Todavía tenían que ocurrir hechos importantes en nuestra historia.  Aini se pasó todo el invierno persiguiendo a su alegre amigo por aquel gran espacio que su padre había construido para ella, pero un mal día el pájaro cayó enfermo allí, en el suelo de aquel frio bosque, y para cuando el califa decidió ver como se lo estaba pasando su hija, la encontró tirada en el suelo con aquel pajarillo al lado de su cabeza, sin respuesta alguna. Corrió a su lado rápidamente, ordenó llevar al pájaro a su jaula y que recibiera los cuidados necesarios y él mismo llevó a su querida Aini a su cuarto, la tumbó sobre su enorme cama llena de cojines y llamó a gritos al mejor de los médicos que allí residía. Pasaron los días con la misma dinámica, la madre de Aini y esposa del califa se pasaba los días llorando de amargura, el propio califa se iba envenenando con ideas falsas hasta perder del todo la cabeza, y Aini no mejoraba.
El califa ordenó matar a todos los hombres o mujeres que pasaron por el bosque de columnas antes que él y mando buscar algún rastro, pista o algo que le impidiera culparse más por lo sucedido, pero solo él sabía que la culpa era únicamente suya, por haber dejado sola tanto tiempo a su hija en aquel lugar frio y vacio, sin ningún tipo de protección. Siguieron pasando los días, las horas, los minutos y los segundos y Aini seguía empeorando hasta que sus fuerzas cesaron y su corazón dejo de latir. El padre se la encontró muerta justamente al amanecer de su octavo cumpleaños. Pidió perdón a Alá por algo que había hecho mal, por si algo le había ofendido para que se hubiera llevado a su hija a una edad tan temprana.
Fue a ver el único recuerdo que le quedaba de su hija y se lo encontró también muerto, en aquella cárcel de oro.

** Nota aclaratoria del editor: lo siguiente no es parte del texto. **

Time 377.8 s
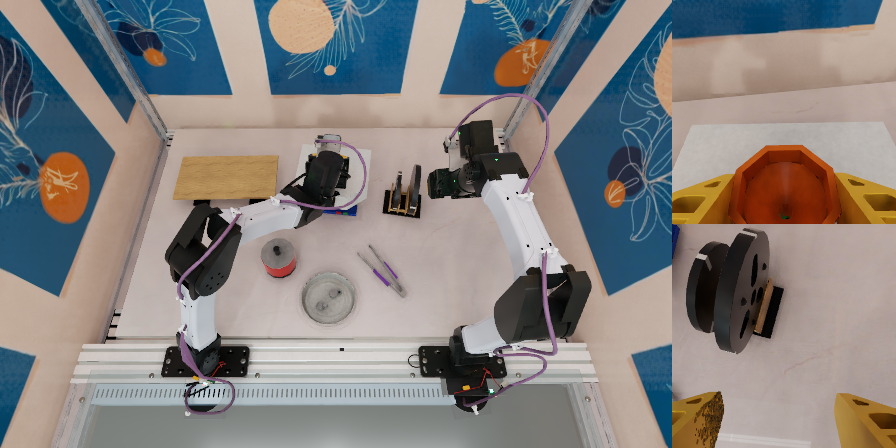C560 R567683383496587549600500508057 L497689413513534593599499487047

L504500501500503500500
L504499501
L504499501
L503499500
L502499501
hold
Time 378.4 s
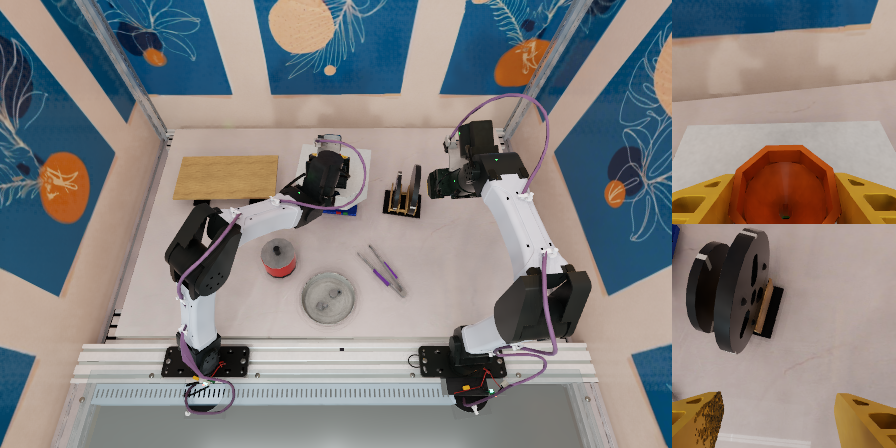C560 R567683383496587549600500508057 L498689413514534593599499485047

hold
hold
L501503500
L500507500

 Entonces entendió todo, cuando se la encontró tirada en el suelo  junto al pájaro y ahora esto, Alá había querido que sus almas se unieran en una en este punto del tiempo. Enterró a su hija junto al pájaro, ambos bañados en oro, en una enorme tumba situada en el interior del magnífico bosque de columnas, donde a la pequeña Aini le habría gustado tener su cama eterna siempre.  Construyó una enorme puerta en la que presidía un pájaro, señal desde entonces de mala fortuna para aquel mismo califa. Hoy en día todavía se puede apreciar la belleza de dicha puerta y aunque los colores se borraron por el paso de los años el horror todavía reside en aquella silueta.  Justamente la noche en la que se termino la grandiosa puerta, el califa mandó asesinar  a su esposa y él mismo se suicidó tirándose del mismo árbol donde desgraciadamente el destino quiso que encontrara a su hija con el culpable de su perdición y así sin más, se arrojó al vacío, dejando tras de sí una culpabilidad que nunca se podría borrar de aquellas columnas.


Pasaron los años y  el palacio situado junto a la gran mezquita se destruyó, dejando solo el gran boque de columnas y aquel jardín que se construyo como regalo para una preciosa niña. Desde entonces, el grandioso bosque de columnas,  se destinó al culto religioso, por el recuerdo perdido de una niña a la que un padre insensato pensaba que se lo estaba dando todo, todo menos una cosa.